7.1 Implications of This Study

It has been stated that small diameter arterial substitutes are the ‘Holy Grail’ of tissue engineering (Conte, 1998). Such substitutes could be used, for example, to replace damaged coronary arteries in coronary bypass surgery. Our model shows that the transmural distributions of the wall constituents play a vital role in the mechanics of natural blood vessels, and likely would need to be considered in any tissue-engineered implants that may be devised.

Though it is beyond the scope of this paper, our model could be used to explore species-to-species variations in opening angles, which have been seen experimentally (Han and Fung, 1991, Guo et al., 2002). Guo et al. (2002), for example, have reproduced many of the experiments done by Liu and Fung, but in C57bl/6 mice. They found variations in the opening angle along the aorta, but the variations they found were quite different from those of Liu and Fung (1988). In the mouse, the opening angle dips in the proximal thoracic aorta, but remains positive, and climbs to a value in the abdominal aorta that is greater than that in the arch (similar to the result for α = 50 shown in Fig. 12C). It is possible that this difference can be attributed to the differences in the microstructure of the aortas of mouse and rat.

7.2 Limitations

As with any model, we made several assumptions to mathematically simplify this problem. First, we have neglected the pulsatile nature of the flow in the aorta. Some investigators suggest that atherogenesis is triggered by certain characteristics of unsteady flow (Friedman et al., 1975). Moreover, arterial growth and remodeling may depend on cyclic distension caused by pulse pressure.

Further, some of our assumptions greatly simplify the architecture of the artery. For example, we neglected the helical architecture of arterial smooth muscle (Rhodin, 1979). Also, we have assumed that the artery behaves as a constrained mixture, which posits that each constituent exists simultaneously (though in differing quantities) everywhere in the artery and deforms equally under loading. The true construction of the aorta is considerably more complicated. Cells, collagen and elastin form a network via both series and parallel connections. A model that accounts for this arrangement could yield different results from those of the current model.

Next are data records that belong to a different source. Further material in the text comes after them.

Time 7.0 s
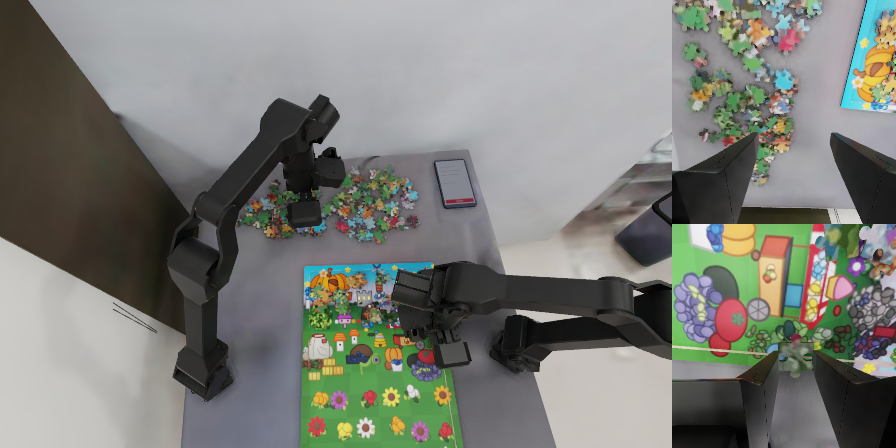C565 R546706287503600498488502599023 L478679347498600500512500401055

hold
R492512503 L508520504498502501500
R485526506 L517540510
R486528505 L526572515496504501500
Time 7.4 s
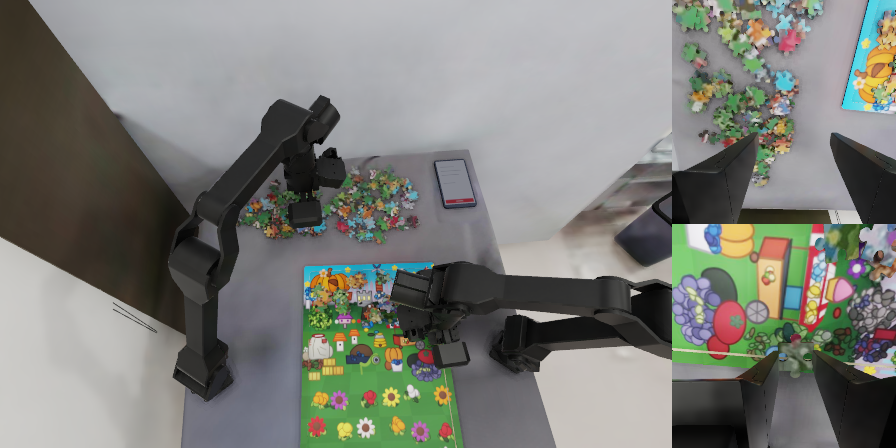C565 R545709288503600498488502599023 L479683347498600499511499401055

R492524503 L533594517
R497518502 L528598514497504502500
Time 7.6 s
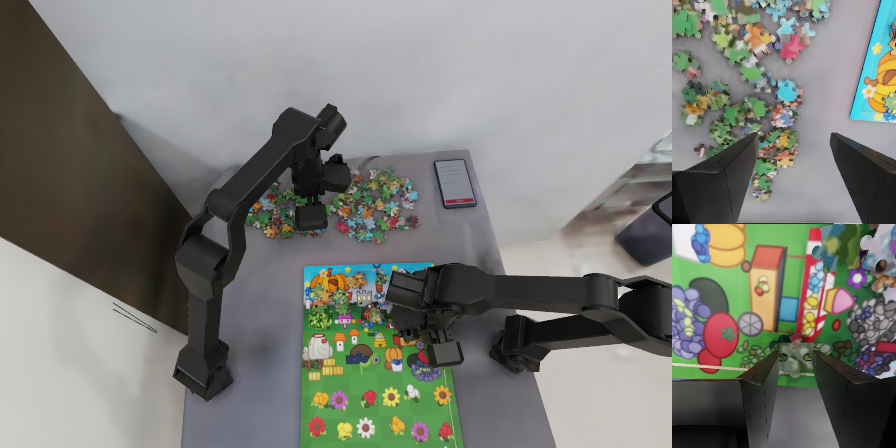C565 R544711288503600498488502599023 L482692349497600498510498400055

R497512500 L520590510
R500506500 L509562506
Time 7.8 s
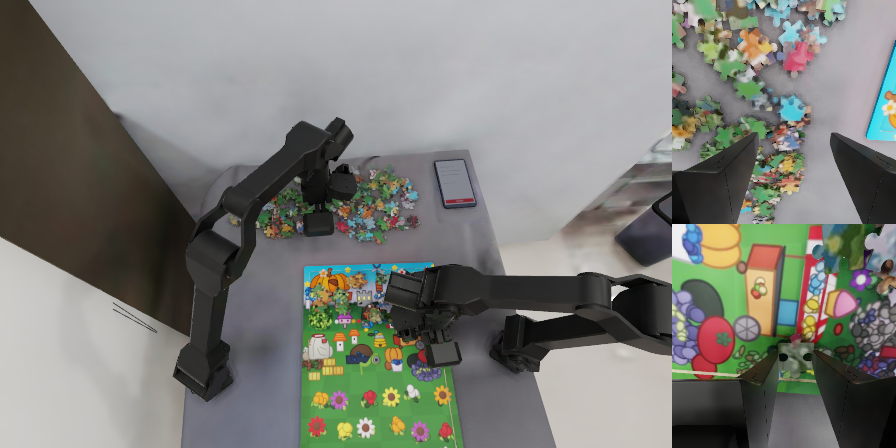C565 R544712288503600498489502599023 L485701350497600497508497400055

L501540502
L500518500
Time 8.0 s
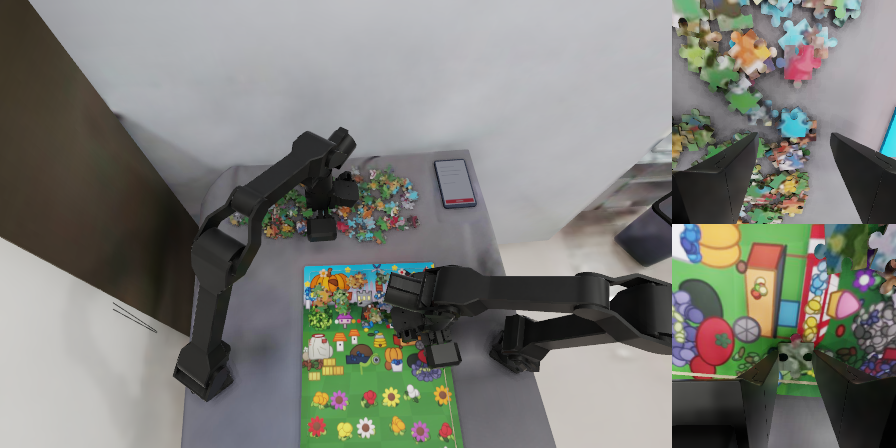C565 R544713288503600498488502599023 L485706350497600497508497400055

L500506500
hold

Relatively simple geometric and mechanical properties have been assigned to the wall constituents. Some researchers, for example, assume that collagen buckles in compression, while others treat collagen fibers as springs that uncoil when stretched (MacKenna et al., 1997). Furthermore, we do not account for differences in constituent microstructure in different layers of the artery. For example, the model does not account for the more prominent axial alignment of collagen in the adventitia compared to that in the media (Humphrey, 2002). Fiber alignment can have a large effect on wall stress (Sacks, 2003; Mirnajafi et al., 2005).

Finally, this is a phenomenological model that connects stress to growth without taking into account the intermediate steps of gene and protein expression. These steps are clearly important, but outside the scope of this paper.

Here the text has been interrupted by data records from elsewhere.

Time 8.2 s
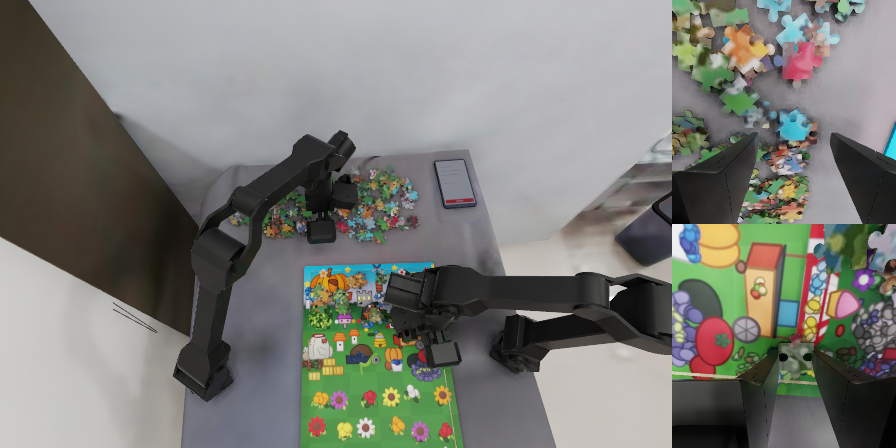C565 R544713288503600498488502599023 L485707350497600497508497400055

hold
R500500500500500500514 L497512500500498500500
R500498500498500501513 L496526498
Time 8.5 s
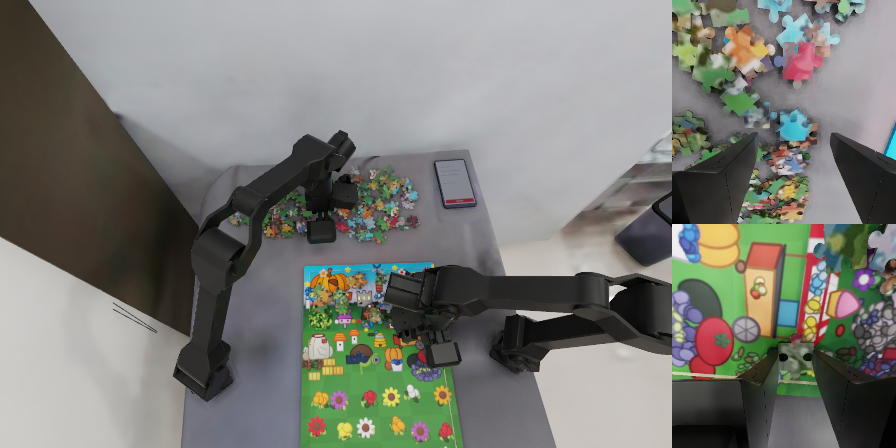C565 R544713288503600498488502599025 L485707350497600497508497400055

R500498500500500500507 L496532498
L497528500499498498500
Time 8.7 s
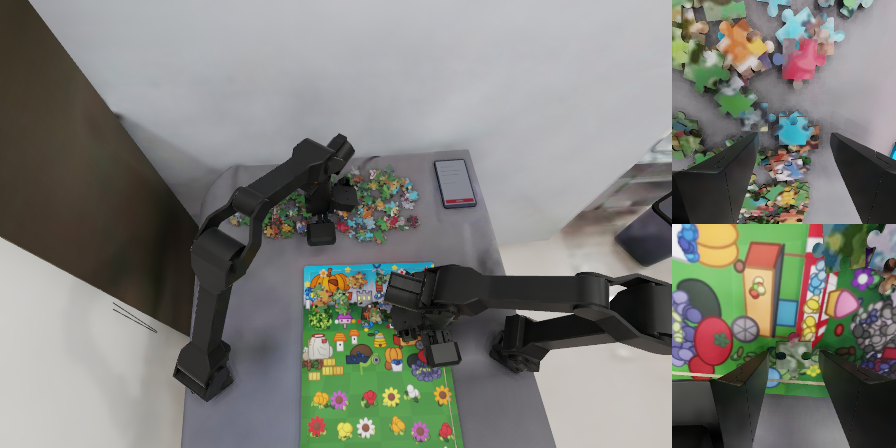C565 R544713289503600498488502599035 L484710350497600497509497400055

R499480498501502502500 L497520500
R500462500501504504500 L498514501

In conclusion, a key role of mathematical models is to help determine what questions still need to be answered experimentally. To our knowledge, while several studies have examined the gross mechanical behavior of arteries, there has not yet been a comprehensive quantitative study of remodeling of constituents along the length of the aorta. Our model suggests that such a study, combined with numerical tools, could help determine the nature of residual stresses in arteries and perhaps provide insight into why these stresses vary so much from artery to artery or even within a single artery.